Raisin Bread French Toast

This was a good idea, in theory.

In fact, this would have been an amazing idea in practice if I hadn't ruined my loaf of raisin bread.  I think my breadmaker hates me;  it over-rises white bread and under-rises raisin bread. 

It wasn't raisin bread; it was raisin cube that weighs 2 lbs.

But, being the trooper I am, I decided to try, anyway.

French toast mix recipe:

  • 2 eggs
  • 2/3 cup milk
  • 1/4 teaspoon ground cinnamon
  • 1/4 teaspoon ground nutmeg
  • 1 teaspoon vanilla extract 
  • 6 slices raisin bread

The flavour was there but the consistency was like... spackle. Too bad.  If the bread was fluffy and had properly risen, then it would definitely have been delicious.  Here are some pictures:

Saturday, November 5, 2011

Adventures in Cake Pops

I love to bake. I love to bake new things. I love cake. I love baking cake. I do not really like making cake pops, but they are -delicious-.

I bought a package of Wilton's orange candy melts with intent to make pumpkin cake pops to give to the kids around the neighbourhood that I know.  Sadly, I melted the candy at too high a temperature, and had no more orange chocolate.  Sadness.

So, Halloween came and Halloween went and in my freezer sat 50-some lonely, naked, freezing cake pops just begging to be dipped in delicious warm chocolate. What better way to end quickly?

I had a spare package of light cocoa candy melts in my drawer so I decided I'd give it a go again today.

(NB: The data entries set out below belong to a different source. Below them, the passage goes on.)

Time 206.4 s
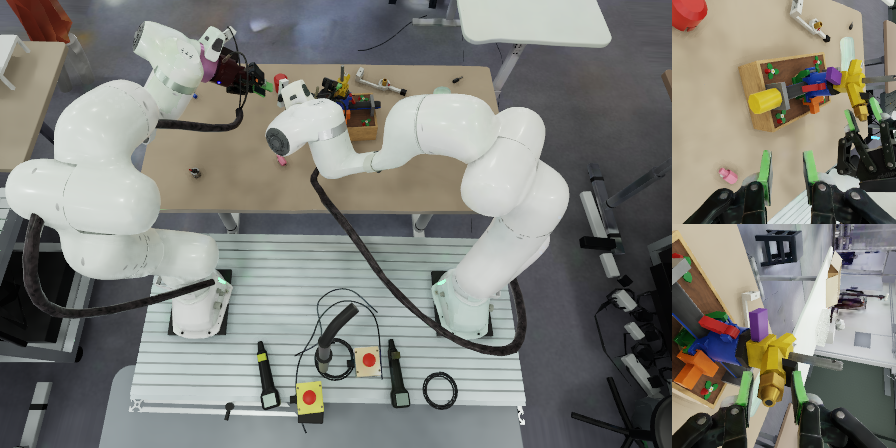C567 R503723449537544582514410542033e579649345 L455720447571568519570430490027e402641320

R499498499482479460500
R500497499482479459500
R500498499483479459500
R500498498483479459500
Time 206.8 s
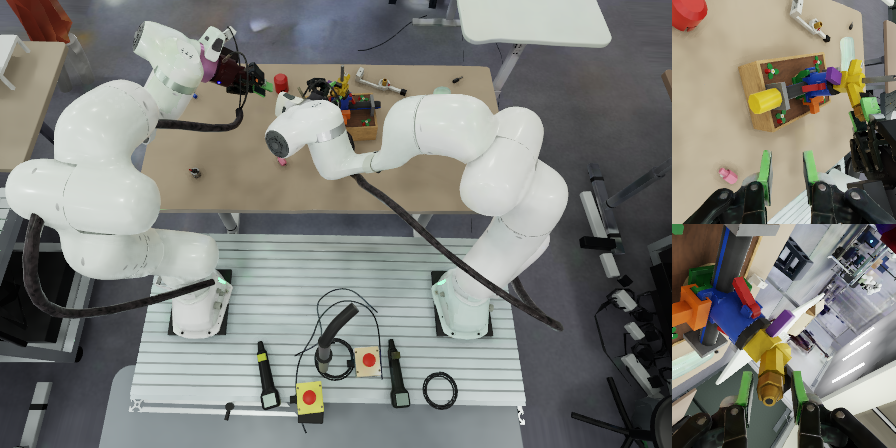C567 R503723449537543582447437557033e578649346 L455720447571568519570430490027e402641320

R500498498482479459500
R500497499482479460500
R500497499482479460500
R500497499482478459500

This time, I used the stovetop instead of the microwave.  I heated it slowly, gradually. The chocolate was never too hot to touch.  When it was melted, I still found it too thick, so I added a bit of vegetable oil, a bit at a time, until it was the right consistency -- dippable.

Then, so began the dipping. We had a few casualties of war:

Poor bastards. I'll give them a good home, later.

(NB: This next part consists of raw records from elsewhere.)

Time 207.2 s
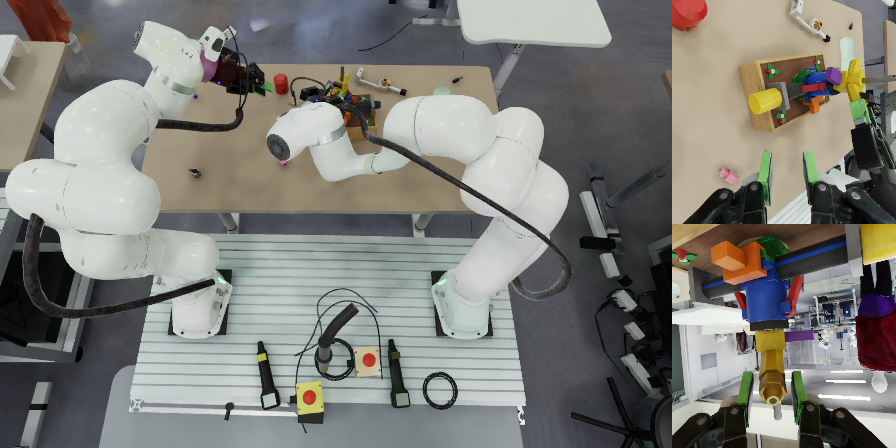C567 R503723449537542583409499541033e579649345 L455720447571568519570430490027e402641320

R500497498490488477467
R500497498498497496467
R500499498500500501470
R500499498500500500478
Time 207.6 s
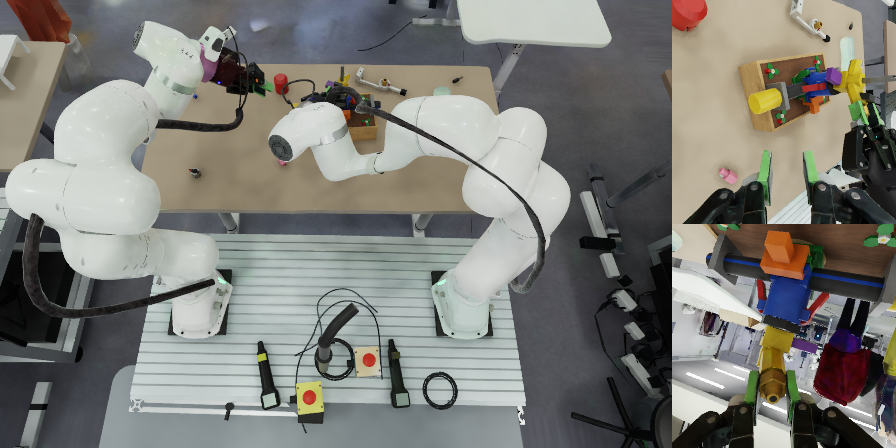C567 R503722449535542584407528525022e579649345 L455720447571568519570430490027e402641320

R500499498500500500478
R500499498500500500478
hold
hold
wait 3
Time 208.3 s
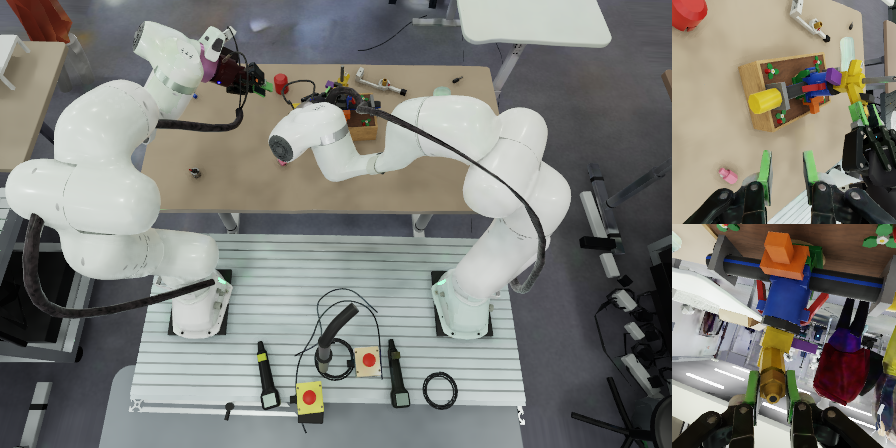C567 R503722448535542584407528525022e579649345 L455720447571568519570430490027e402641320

But all in all, I finished a good solid, (but seriously fugly), chocolate cakepops.

They don't look like much, but they certainly are tasty.

Oh, and for those who are curious as to what I might've done with my ruined melted orange chocolate?

Chocolate flowers.  Hey, the Behemoth loves them.

Cake pops: let it be known! With time, I shall conquor you!